Standing committee of the United States Senate

The Committee on Agriculture, Nutrition, and Forestry is a committee of the United States Senate empowered with legislative oversight of all matters relating to the nation's agriculture industry, farming programs, forestry and logging, and legislation relating to nutrition, home economics, and rural development.

The current chair is Republican John Boozman of Arkansas, and the ranking member is Democrat Amy Klobuchar of Minnesota.

==History==
Founded in 1825 the committee was formed at the request of Senator William Findlay from Pennsylvania. Arguing that agriculture was as important to national progress as commerce and manufacturing, Findlay succeeded in persuading the full Senate to divide the Committee on Commerce and Manufactures into two separate committees. The Committee on Agriculture was formed by resolution on December 9, 1825.

During the first four decades of the existence of this committee, the need for it was repeatedly called into question. At that time in America, nearly two-thirds of the population was directly engaged in agriculture. As such, issues related to agriculture overlapped with areas covered by other committees and were often referred to those committees instead of the Agriculture Committee.

Following a debate over the necessity of various committees to have need of the services of a dedicated clerk, a Special Committee was formed to investigate ways to "reduce the number and increase the efficiency of the committees." On February 17, 1857, the Special Committee submitted a plan of reorganization for the committees that did not include the Agriculture Committee.

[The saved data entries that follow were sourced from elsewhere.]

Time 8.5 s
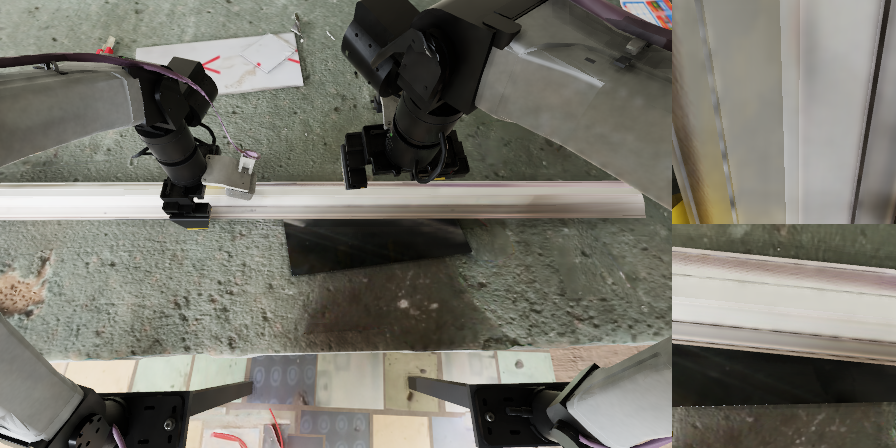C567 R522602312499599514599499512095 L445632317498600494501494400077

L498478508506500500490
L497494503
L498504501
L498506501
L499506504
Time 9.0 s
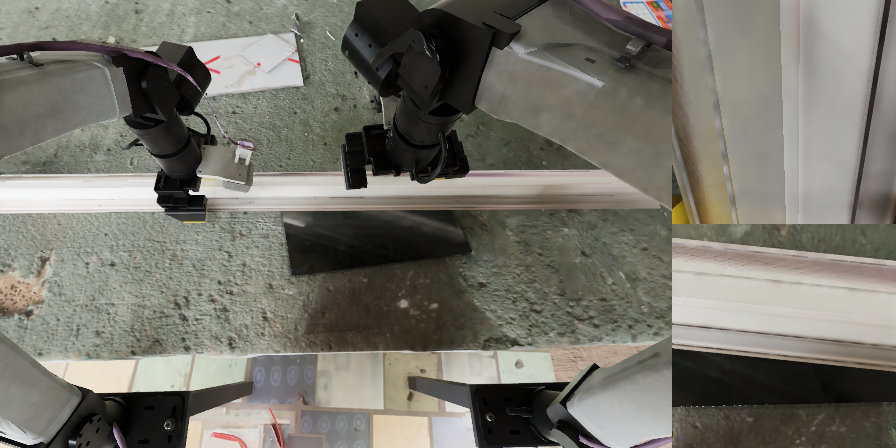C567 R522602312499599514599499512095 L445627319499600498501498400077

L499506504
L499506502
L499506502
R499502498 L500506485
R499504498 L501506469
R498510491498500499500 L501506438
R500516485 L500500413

During a special session of the Senate, on March 5, 1857, the Senate approved the Special Committees recommendations and the Committee on Agriculture was dissolved.

In 1862, the country was embroiled in the Civil War, a large influx of immigrants was occurring and the nation was moving towards industrialization. That year, President Abraham Lincoln signed the Organic Act recreating the Department of Agriculture.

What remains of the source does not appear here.